鈴木の芸能界入りのきっかけは74年。TBSの夕方の帯バラエティー「ぎんざNOW!」の「素人コメディアン道場」で5週連続で勝ち抜き優勝したことだった。

「高校生の時はバスケットの推薦で入ったんですけど、面白いことが好きでね。『ぎんざNOW!』の前に、日本テレビの日曜に土居まさるさん司会でやっていた『TVジョッキー』に、ネタとかを書いて送っていたんです。返事来なくて、たまたま夕方に『ぎんざNOW!』を見て、面白いなと。関根(勤)さんが勝ち抜いた『素人コメディアン道場』の1週目を見ていて、はがきに面白いことを書いて送ったら『オーディションがあるから』って連絡が来た。小学校の高学年くらいから、担任のまねとか好きでしたね。定番の森進一さんの顔とか、ジャイアント馬場さんと。『ぎんざNOW!』では、関根さんが馬場さん。だから僕はアントニオ猪木さん。猪木さんのものまねの元祖でしたね(笑い)。あとは、みんな芸人の後輩なんで」。

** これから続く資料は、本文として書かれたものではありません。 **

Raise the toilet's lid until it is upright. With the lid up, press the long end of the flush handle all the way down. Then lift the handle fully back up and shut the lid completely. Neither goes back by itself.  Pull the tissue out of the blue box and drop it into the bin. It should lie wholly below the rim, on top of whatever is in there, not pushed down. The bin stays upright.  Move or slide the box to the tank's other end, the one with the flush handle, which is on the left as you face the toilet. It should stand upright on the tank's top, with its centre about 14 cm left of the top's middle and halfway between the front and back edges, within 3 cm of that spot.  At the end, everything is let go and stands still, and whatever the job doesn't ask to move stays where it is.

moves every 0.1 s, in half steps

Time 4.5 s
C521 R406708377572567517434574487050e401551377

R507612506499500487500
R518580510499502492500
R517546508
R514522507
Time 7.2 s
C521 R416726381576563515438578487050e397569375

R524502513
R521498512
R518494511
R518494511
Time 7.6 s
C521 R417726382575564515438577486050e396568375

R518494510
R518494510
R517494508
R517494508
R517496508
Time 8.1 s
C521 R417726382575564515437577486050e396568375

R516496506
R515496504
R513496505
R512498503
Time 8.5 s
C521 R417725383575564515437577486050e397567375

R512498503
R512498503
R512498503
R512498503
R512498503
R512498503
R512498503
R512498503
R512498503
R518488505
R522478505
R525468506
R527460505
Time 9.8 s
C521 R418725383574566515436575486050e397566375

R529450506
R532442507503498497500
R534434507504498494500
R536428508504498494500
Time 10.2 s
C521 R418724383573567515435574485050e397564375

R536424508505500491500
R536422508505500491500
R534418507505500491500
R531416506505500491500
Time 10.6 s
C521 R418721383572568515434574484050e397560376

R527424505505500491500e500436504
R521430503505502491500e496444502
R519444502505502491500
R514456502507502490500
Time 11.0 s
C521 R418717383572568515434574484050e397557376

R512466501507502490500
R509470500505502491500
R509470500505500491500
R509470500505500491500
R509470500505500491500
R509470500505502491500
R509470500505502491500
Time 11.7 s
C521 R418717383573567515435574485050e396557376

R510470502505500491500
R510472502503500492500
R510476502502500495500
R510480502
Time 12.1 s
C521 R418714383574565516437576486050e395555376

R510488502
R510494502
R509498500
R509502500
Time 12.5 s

おもしろくて人気者の鈴木末吉少年は、芸能界入りには興味がなかった。

「タレントになろうとは思っていなかった。参加賞にオリエント時計というのがあったんで。それほしさに参加して、あれよあれよで勝ち抜いた。ディレクターさんから『コメディアンになる気はないか』って聞かれて、1度断ったんです。しばらくして、2回目。また、断った。3回目くらいに『君の場合はニーズがある。1週目からはがきとかすごかった。君は、そういうのを持っている人なんだよ。やった方がいいと思うよ』って。それでおふくろに相談したら『好きなようにやればいいよ』って言われたんです。それでズルズルと(笑い)」。

76年に「素人コメディアン道場」の優勝者たちを集めてハンダースが結成された。所属事務所はナベプロ帝国と言われた、渡辺プロダクションだった。

「芸事は、ハンダースを組んでから習いました。渡辺プロダクションの中に映像企画っていう部署がありまして。組んでからドラムを習いに行ったり、芝居の稽古。当時のナベプロにはジュリー(沢田研二)さん、森進一さん、布施明さんのビッグスリーに、小柳ルミ子さんがいました。ジュリー、森さん、布施さんに五木(ひろし)さんを加えたビッグ4のうち3人がいたんですよね。お笑いグループがあんまりいなくて。クレージーキャッツ、ドリフターズの後釜にということだったんでしょうね」。

クレージーキャッツ、ドリフターズらの先輩は、もともとバンドマンだった。

「僕らは、テレビからというのが新しかったんでしょうね。師匠もいない。『ぎんざNOW!』の司会だった、せんだみつおさんが師匠っていうのもおかしいですよね(笑い)。音楽の方は後から、習いました。ものまね番組なんかでも、それまでは森進一さんのまねをするなら、森さんの曲でやっていたんです。うちらから、森さんのまねをを五木さんの曲でやるようになりました」。